Support Questions

Find answers, ask questions, and share your expertise
Announcements
Celebrating as our community reaches 100,000 members! Thank you!

Using countByValue() for a particular column in pyspark

avatar

I have just started learning pyspark. I have a structured data in the below format.

movieId,title,genres

1,Toy Story (1995),Adventure|Animation|Children|Comedy|Fantasy

2,Jumanji (1995),Adventure|Children|Fantasy

3,Grumpier Old Men (1995),Comedy|Romance

4,Waiting to Exhale (1995),Comedy|Drama|Romance

5,Father of the Bride Part II (1995),Comedy

I wanted to get the count of movies based on genres.

movies = sc.textFile("hdfs://data/spark/movies.csv")
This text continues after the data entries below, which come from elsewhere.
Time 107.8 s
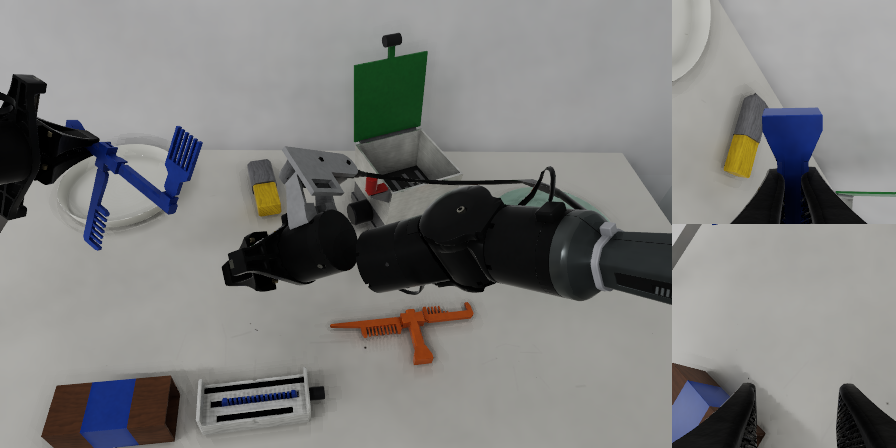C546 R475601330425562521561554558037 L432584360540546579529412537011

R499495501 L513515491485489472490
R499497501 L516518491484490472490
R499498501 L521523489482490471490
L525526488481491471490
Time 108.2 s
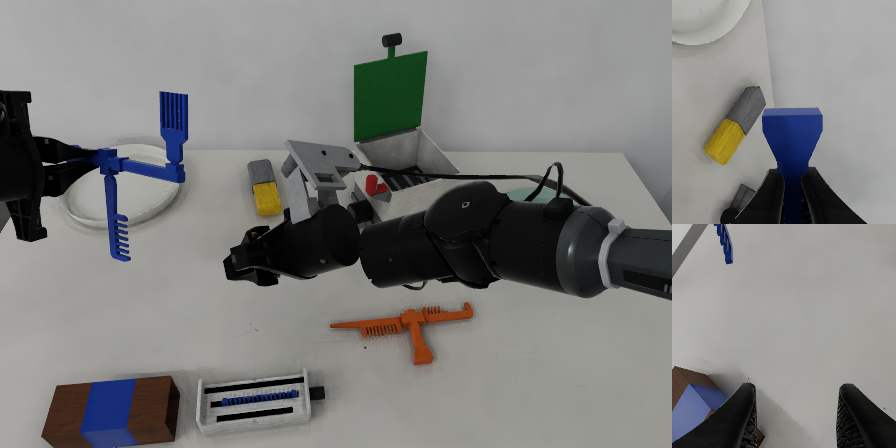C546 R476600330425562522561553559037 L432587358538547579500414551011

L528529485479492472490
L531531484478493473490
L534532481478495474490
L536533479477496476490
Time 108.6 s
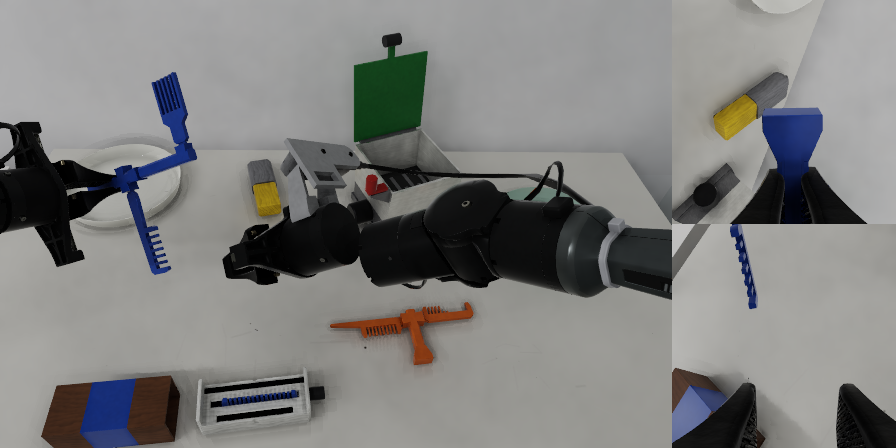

moviesgroup = movies.countByValue()

If I use above code then its grouping the data on all the columns. Is there a way to group based on a particular column. In the above case grouping has to be done based on genre and I wanted genre and count to be stored in the RDD. Could someone help on the same?

3 REPLIES 3

avatar
Super Guru
@Bala Vignesh N V

Have you tried doing groupByKey(), reduceByKey or aggregate()?

avatar

@mqureshi

I have tried it but still the same result. Im unable to group only based on genres.

If it is in a query i would have gone with select genres,count(*) from table_name group by genres. I would like to implement the same through pyspark. But stuck here. Any help would be appreciated much.

avatar
Expert Contributor
@Bala Vignesh N V

Your problem statement can be interpreted in two ways.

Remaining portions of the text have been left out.